A private school in Bradford has lost its battle to bring back corporal punishment.

Bradford Christian School, in Bolton Woods, was one of four to take an appeal to the House of Lords yesterday.

A delegation of teachers and parents claimed at a hearing before five Law Lords last December that the 1999 ban on corporal punishment infringed their human rights.

Yesterday the Lords ruled that lifting the ban would not be in the interest of children.

Phil Moon, head teacher at the Livingstone Road school, which has 200 pupils aged four to 16, said he was disappointed. "We understand the climate in which we were making this appeal but, at the same time, the Government is struggling to maintain discipline in schools with the strategies it has set out," he said. "It seems we were disciplined when we were making something work and doing it with integrity."

Mr Moon said the decision to launch the appeal had led many of the worst cases of child abuse to be highlighted.

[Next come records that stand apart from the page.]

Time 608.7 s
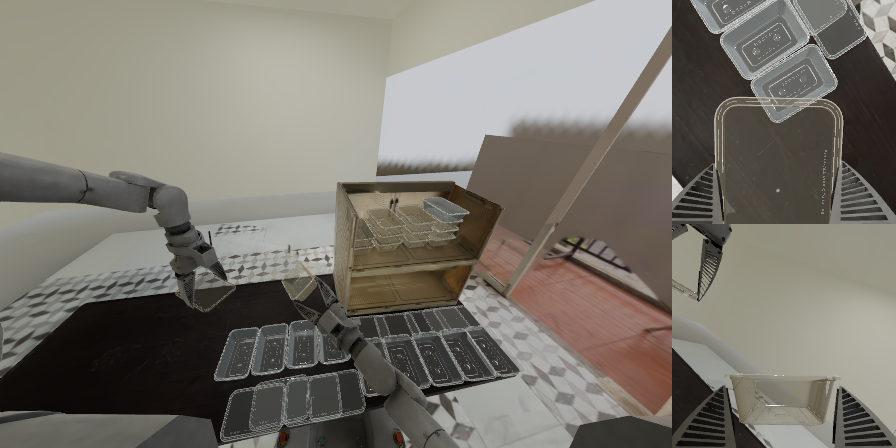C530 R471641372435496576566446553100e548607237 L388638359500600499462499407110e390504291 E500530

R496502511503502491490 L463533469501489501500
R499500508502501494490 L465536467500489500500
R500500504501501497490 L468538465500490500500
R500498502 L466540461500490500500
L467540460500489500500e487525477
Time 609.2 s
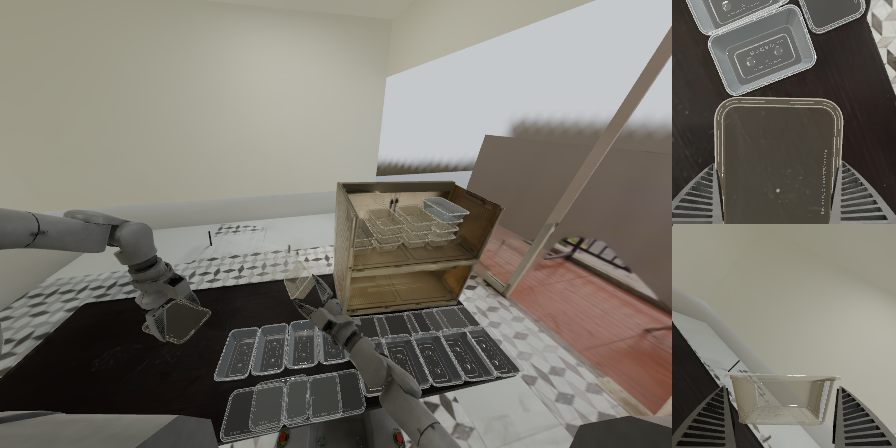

But he insisted: "These extreme cases that we see in the press are awful for the children but, because of these extreme cases, parents who used corporal punishment carefully and with restraint would have that taken away.

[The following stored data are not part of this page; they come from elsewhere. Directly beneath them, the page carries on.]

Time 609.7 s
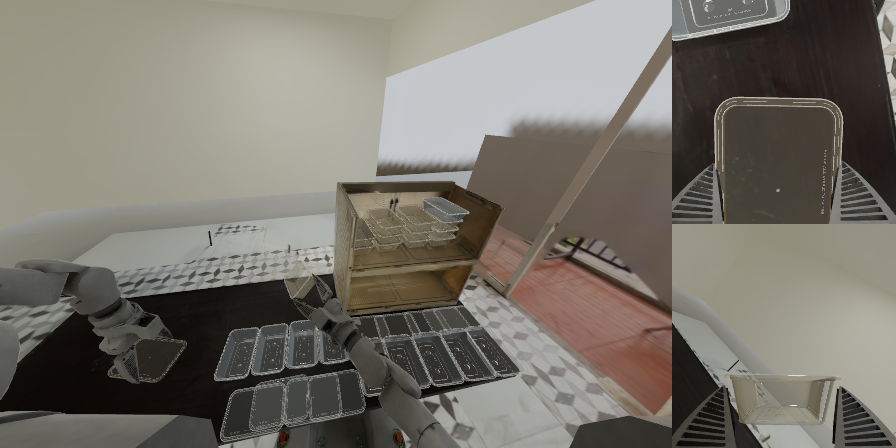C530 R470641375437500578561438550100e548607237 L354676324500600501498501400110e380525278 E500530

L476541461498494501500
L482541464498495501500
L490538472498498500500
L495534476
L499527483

"Working with children every day, we see that the natural authority that exists between parents or teachers and children is being eroded, and just to have the knowledge that corporal punishment could be used infrequently and with restraint would have been helpful."

Mr Moon said that, when the legal battle began about five years ago, 90 per cent of parents supported corporal punishment.

Schools involved in the appeal argued they were set up specifically to provide a Christian education based on Biblical observance and this meant the use of corporal punishment on a limited basis as part of their beliefs.

Lord Nicholls of Birkenhead, giving the lead ruling, said their beliefs "involve inflicting physical violence on children in an institutional setting".

"Parliament was bound to respect the claimants' beliefs in this regard, but was entitled to decide that manifestation of these beliefs in practice was not in the best interests of children," he said.

Both the High Court and the Court of Appeal have already thrown out the argument that the 1996 Education Act, which prohibits smacking, infringes parents' and teachers' religious freedoms and right to an education of their choice.